Helping organisations to optimise processes and save costs, outsourcing has evolved alongside the market and enterprise expectations. It is now smarter, says McKinsey, as companies outsource to ‘capitalise on more sophisticated provider offerings’ and thereby open their corporate doors to advanced digital solutions such as AI, robotics, automation, analytics and machine learning.

It also, reminds Mandla Mbonambi, CEO of Africonology, of a strategic way for organisations to remain focused on their core business operations and activities while trusting services and solutions to the capable hands of a trusted service provider.

“Outsourcing can be an invaluable asset,” he continues. “However, it needs to be approached with realism. No solution or service is without its pros and cons, and outsourcing is no different. For an organisation to benefit from an outsourcing partnership, it needs to understand both the benefits and the drawbacks of this approach to ensure value is created.”

The benefits are significant and long-term, particularly if the relationship between the service provider and the company is solid.

Then, benefits such as lower labour costs and reduced labour risks, will be felt by the organisation over the long term.

When a company opts into outsourcing from a service provider to undertake specific tasks, it doesn’t need to hire permanent consultants or skilled employees to bolster its capabilities.

Instead, the service provider steps in with a full crew complement populates short- and long-term projects with the right talent and removes the risks that accompany the management, hiring and engagement of staff.

“The company outsourcing the work doesn’t have to worry about employment benefits, packages or retention, they just hand those problems over to the service provider,” says Mbonambi. “This approach also allows for organisations to focus more on the core of their business while non-core, yet essential, roles and projects are managed externally within specific timelines and budgets.”

Wedded to the management and retention of talent is the delightful benefit that the company no longer has to wade into the battle ring and fight for top-tier talent. Instead, specialised, highly skilled and experienced talent is wooed and curated by the service provider while the company gets all the value from having hands-on access to a smart and capable workforce.

However, stepping into the world of outsourcing does ask that both the service provider and company are aware of the risks.

Sensitive data can be tricky to manage within the context of outsourcing – how should this data be handled by a third party, especially if they’re offshore?

What about the risk of intellectual property? Despite the proliferation of non-disclosure agreements and contracts designed to mitigate this risk, it doesn’t take away the potential for someone to share this information with someone else.

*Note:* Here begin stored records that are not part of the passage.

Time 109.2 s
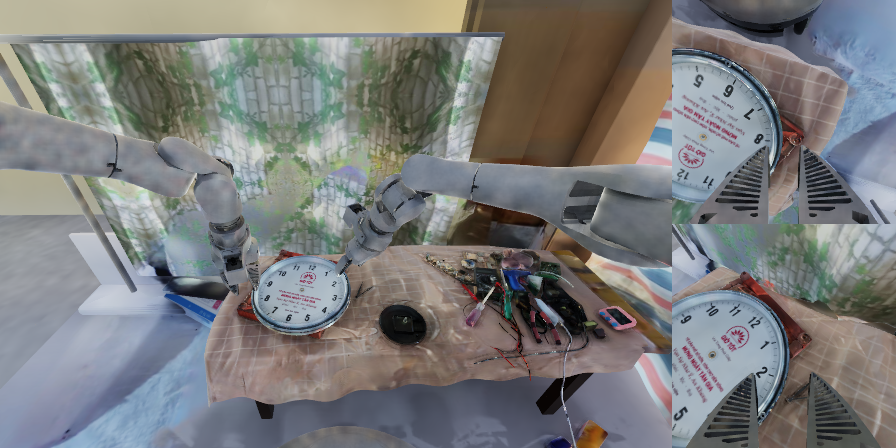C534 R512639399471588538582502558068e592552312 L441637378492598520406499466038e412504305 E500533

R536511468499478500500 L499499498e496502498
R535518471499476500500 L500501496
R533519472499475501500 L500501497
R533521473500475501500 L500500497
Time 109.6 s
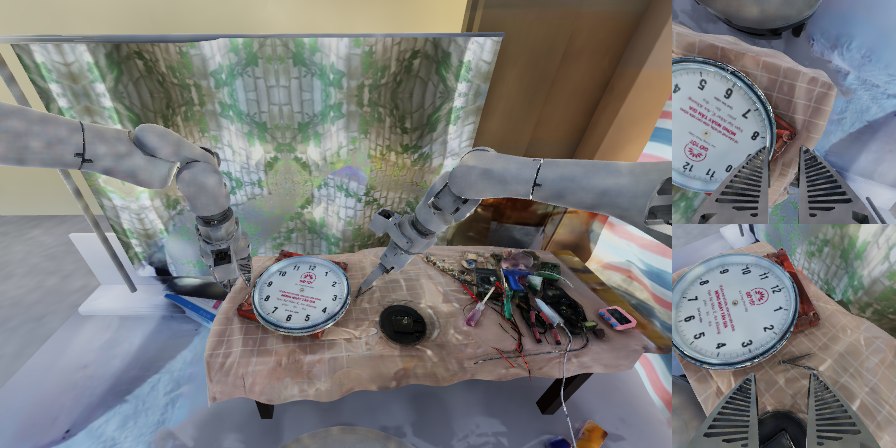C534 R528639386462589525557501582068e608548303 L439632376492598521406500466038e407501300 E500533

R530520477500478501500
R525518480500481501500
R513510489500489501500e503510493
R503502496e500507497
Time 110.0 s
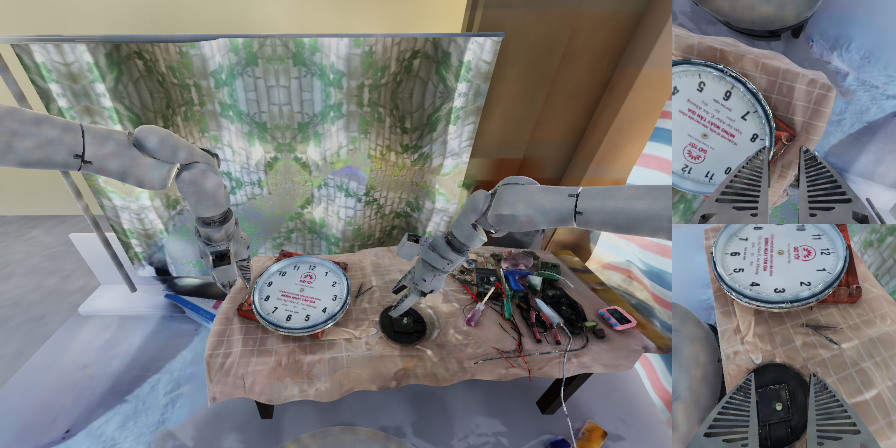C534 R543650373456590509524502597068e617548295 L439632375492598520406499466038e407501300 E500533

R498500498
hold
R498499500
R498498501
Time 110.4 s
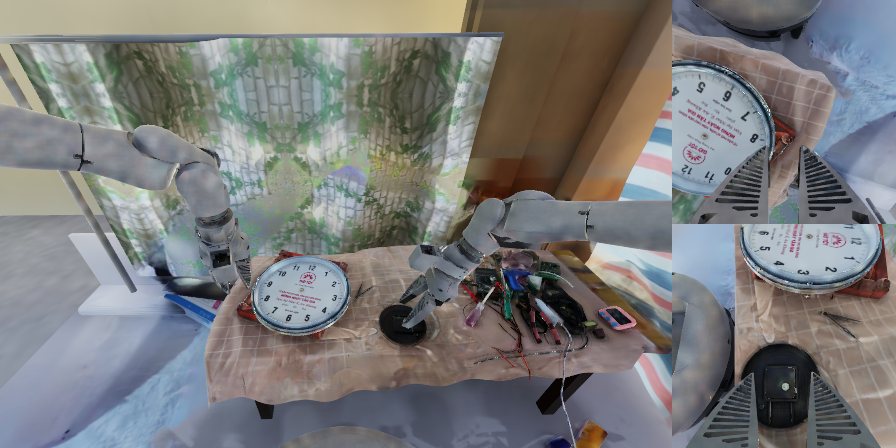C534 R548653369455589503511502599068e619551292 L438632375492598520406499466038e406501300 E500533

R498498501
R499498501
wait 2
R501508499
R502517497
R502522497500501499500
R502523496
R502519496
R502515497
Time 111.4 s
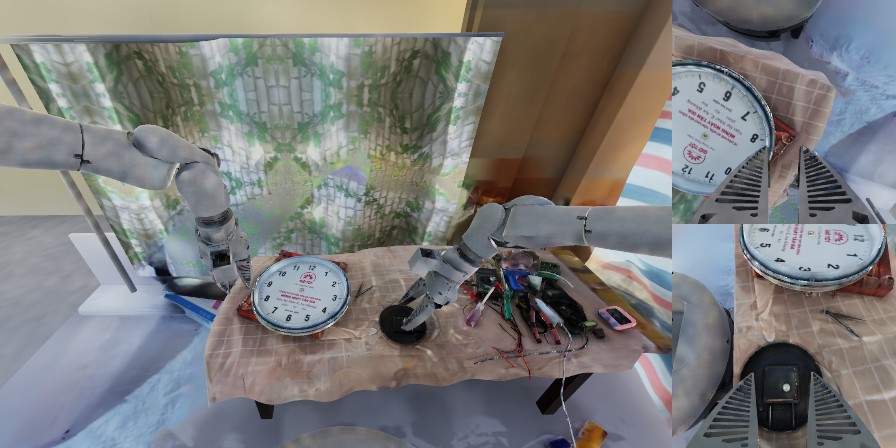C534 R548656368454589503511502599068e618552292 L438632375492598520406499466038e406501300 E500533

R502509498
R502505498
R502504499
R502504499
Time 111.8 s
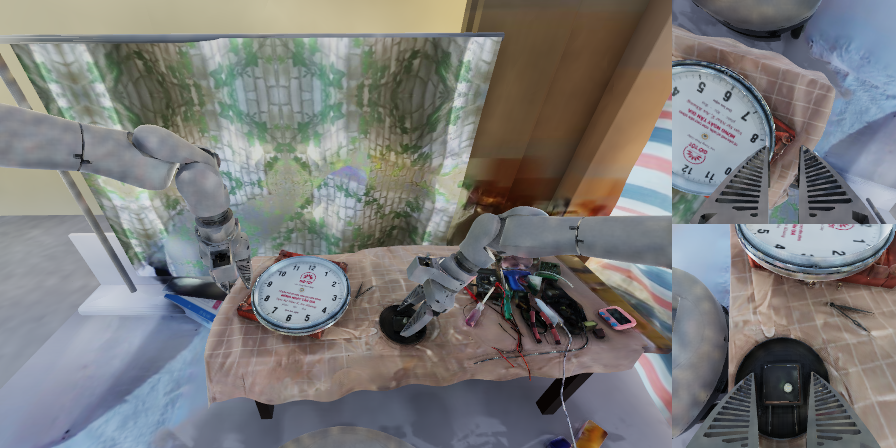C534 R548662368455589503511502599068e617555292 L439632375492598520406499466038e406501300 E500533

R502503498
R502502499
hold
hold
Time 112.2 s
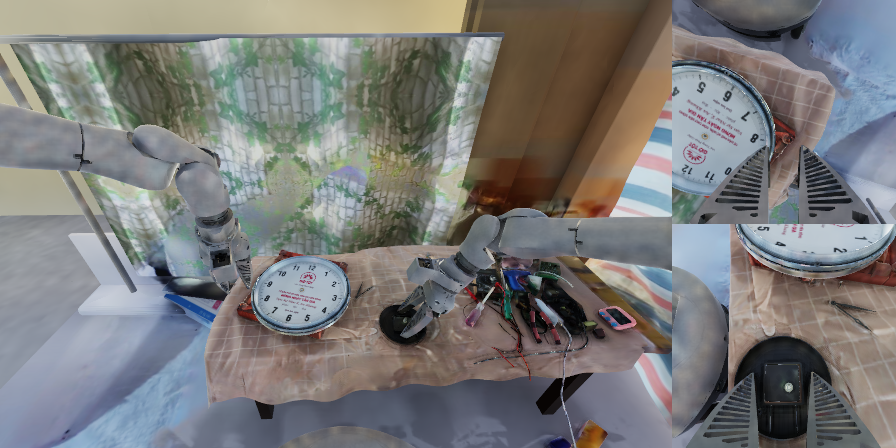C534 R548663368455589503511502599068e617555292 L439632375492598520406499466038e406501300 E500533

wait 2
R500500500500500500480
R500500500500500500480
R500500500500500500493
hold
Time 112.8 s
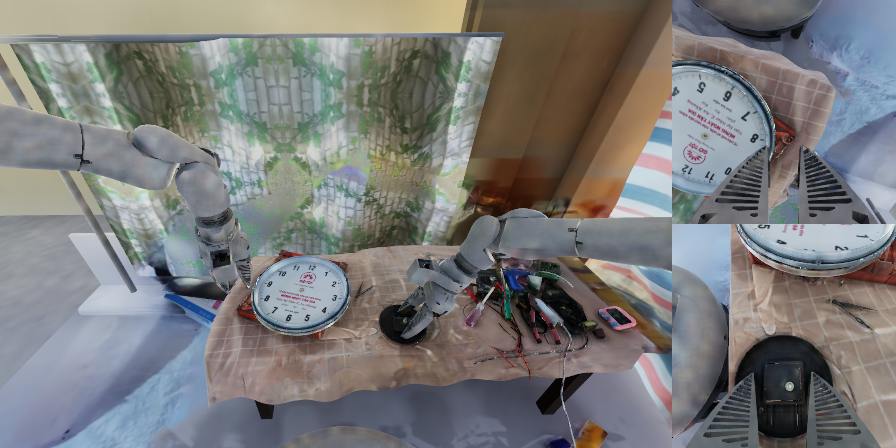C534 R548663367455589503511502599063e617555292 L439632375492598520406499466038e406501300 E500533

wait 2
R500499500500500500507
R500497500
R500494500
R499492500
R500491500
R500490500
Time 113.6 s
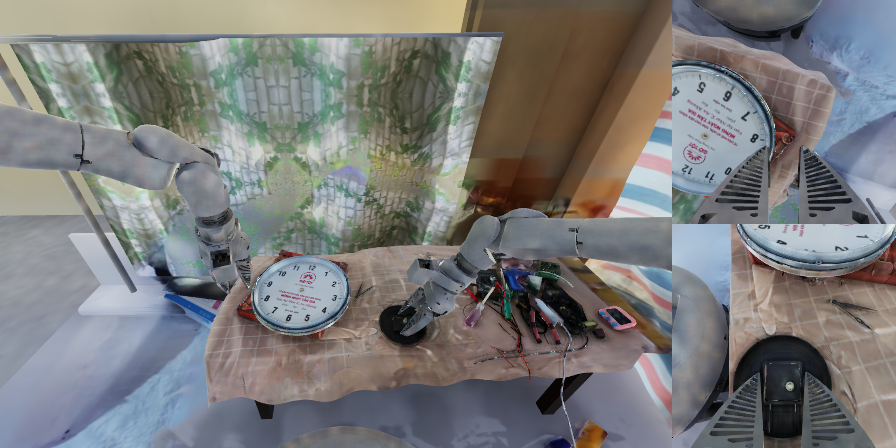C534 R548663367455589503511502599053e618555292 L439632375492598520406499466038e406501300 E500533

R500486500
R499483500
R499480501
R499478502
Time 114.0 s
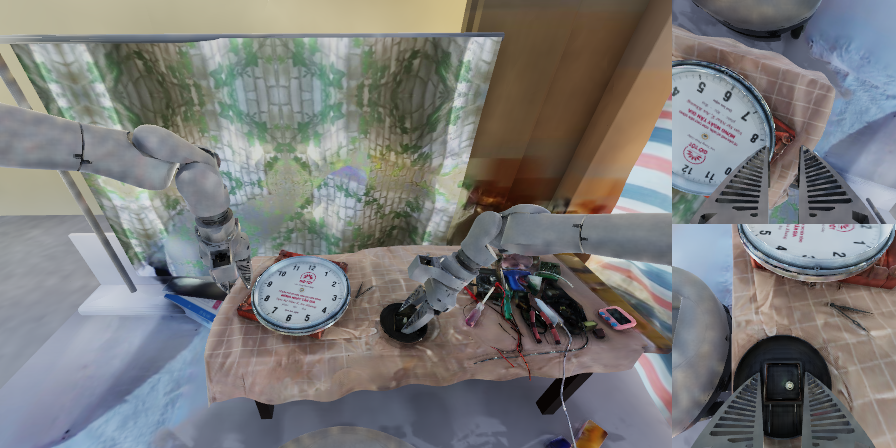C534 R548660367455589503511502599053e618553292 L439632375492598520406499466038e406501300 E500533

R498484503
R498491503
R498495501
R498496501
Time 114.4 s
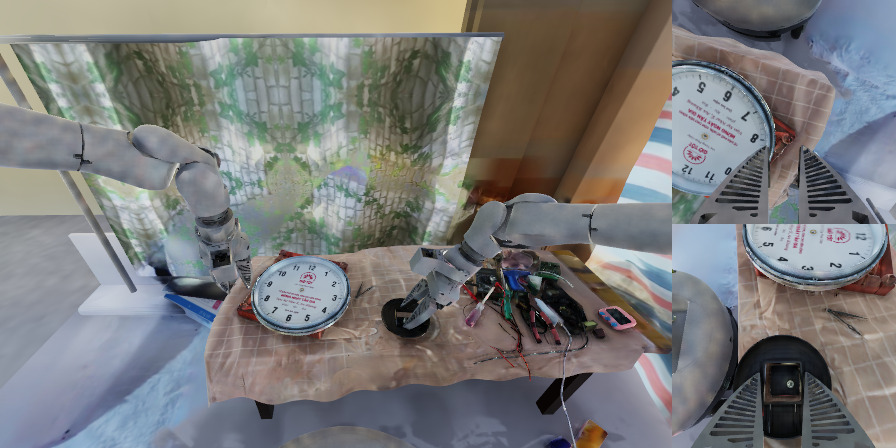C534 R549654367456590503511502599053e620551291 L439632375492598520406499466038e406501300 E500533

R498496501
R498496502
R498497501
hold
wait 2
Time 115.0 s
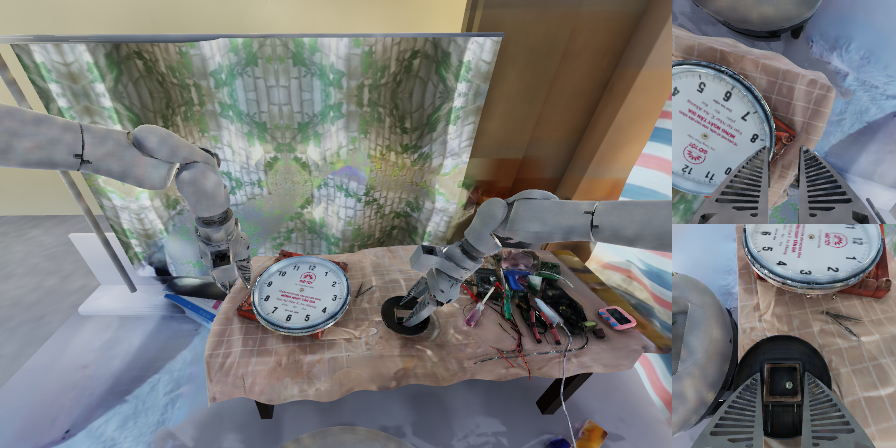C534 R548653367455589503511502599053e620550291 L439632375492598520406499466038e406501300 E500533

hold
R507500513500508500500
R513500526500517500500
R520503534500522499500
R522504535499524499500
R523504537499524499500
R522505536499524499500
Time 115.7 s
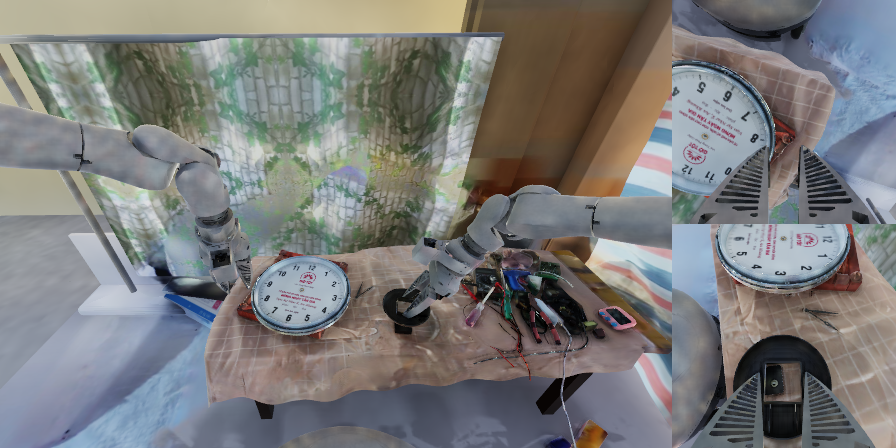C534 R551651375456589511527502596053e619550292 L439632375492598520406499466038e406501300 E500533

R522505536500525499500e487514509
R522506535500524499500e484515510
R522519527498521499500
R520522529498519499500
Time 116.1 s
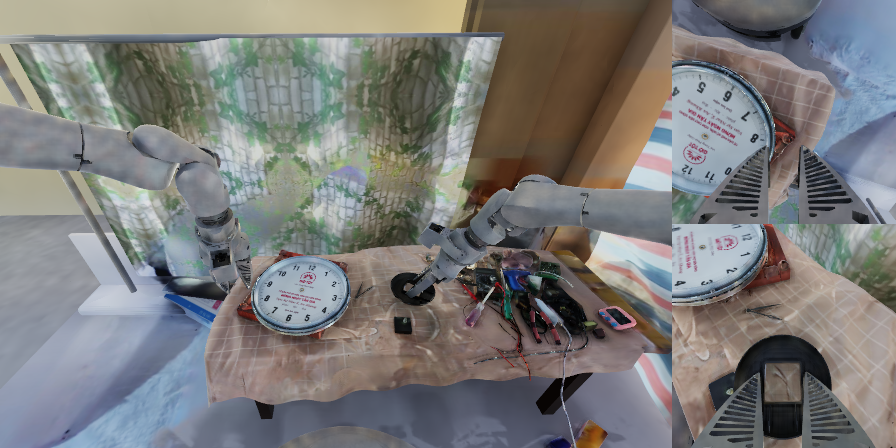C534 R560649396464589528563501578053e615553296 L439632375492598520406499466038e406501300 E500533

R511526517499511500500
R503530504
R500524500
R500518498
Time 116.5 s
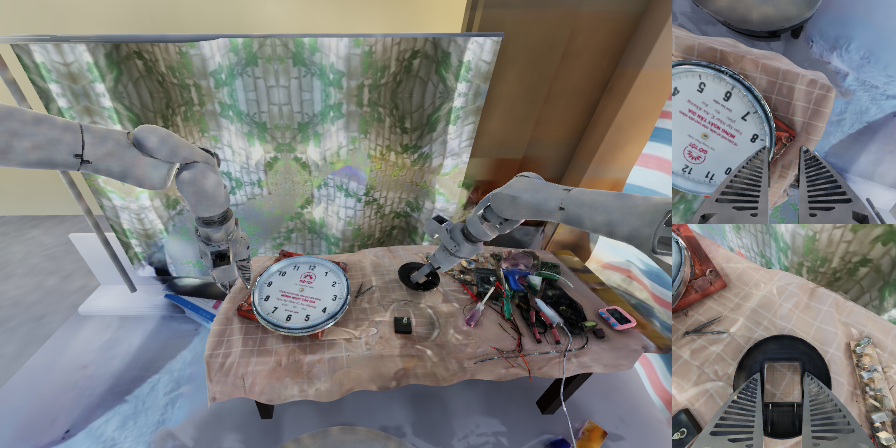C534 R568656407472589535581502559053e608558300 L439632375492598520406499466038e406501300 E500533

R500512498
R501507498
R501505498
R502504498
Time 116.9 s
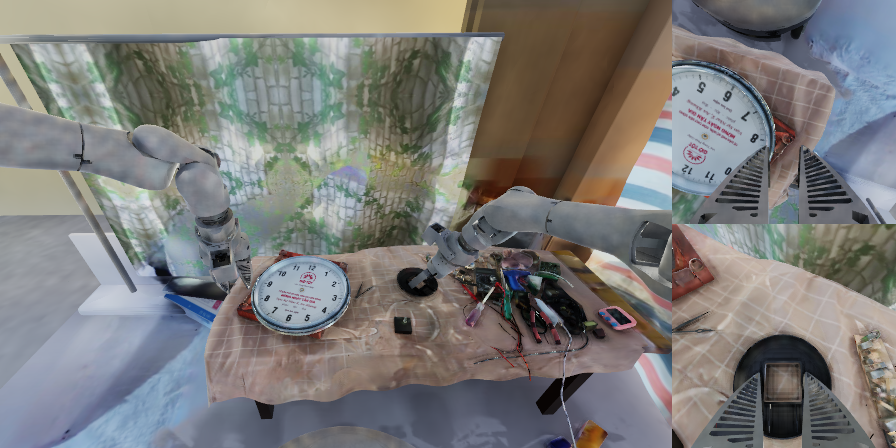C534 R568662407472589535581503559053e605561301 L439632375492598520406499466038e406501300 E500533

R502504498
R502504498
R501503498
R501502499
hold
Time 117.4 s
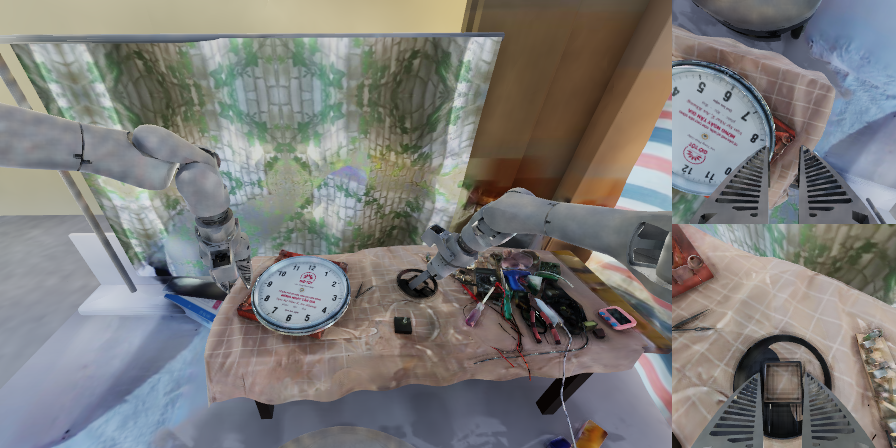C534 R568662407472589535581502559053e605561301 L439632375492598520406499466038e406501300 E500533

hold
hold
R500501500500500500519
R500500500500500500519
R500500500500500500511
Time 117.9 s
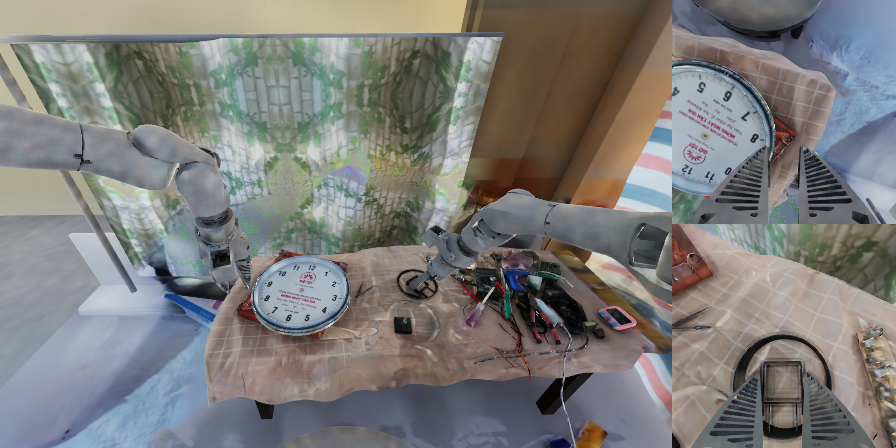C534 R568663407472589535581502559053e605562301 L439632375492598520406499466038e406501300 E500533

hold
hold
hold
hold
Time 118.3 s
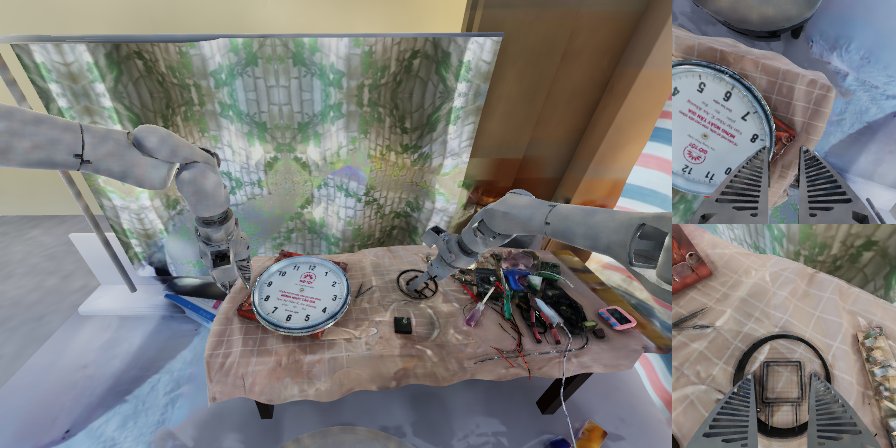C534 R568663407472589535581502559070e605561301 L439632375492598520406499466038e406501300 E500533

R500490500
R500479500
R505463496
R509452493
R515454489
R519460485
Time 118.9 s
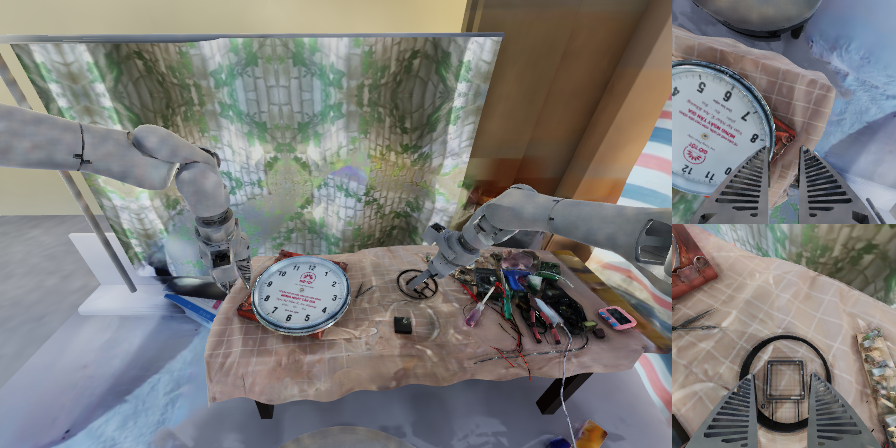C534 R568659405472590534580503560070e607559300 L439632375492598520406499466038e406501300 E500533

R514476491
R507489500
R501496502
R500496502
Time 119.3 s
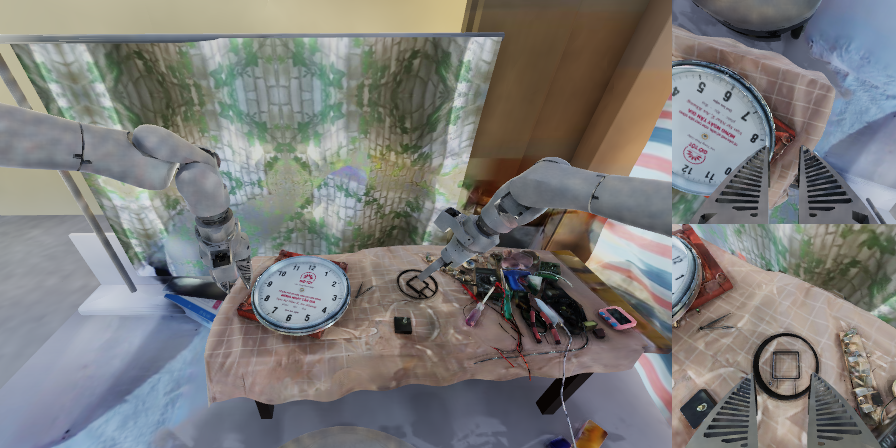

“These are considerations that must be prioritised before stepping into an outsourced relationship,” says Mbonambi. “They will add to the security costs required to protect sensitive data and demand that companies create solid and open channels of communication designed to reduce the risks of information leakage and loss. That said, communication can also be a catch point as some outsourced companies may not share the same culture or language and this can affect the relationship and add to the risks.”

Finally, one of the challenges that needs to be considered by both parties when moving into an outsourced relationship is the contractual agreement.

This includes Non-Disclosure Agreements binding both parties in handling all activities and materials confidential.

These can be rigid and complicated and can require that companies follow stringent legal processes before making any changes or shifting in a new direction.

“This doesn’t mean that outsourcing is going to end up being a complicated tangle of terms and conditions,” concludes Mbonambi. “Understanding the risks and recognising the benefits allows for both company and service provider to approach their relationship intelligently and with transparency. Open communication, clear visibility into services and expectations, agility and flexibility baked into the relationship to allow for shared growth and understanding – these are all key to building a relationship within the outsourced model that will thrive long after the ink has dried.”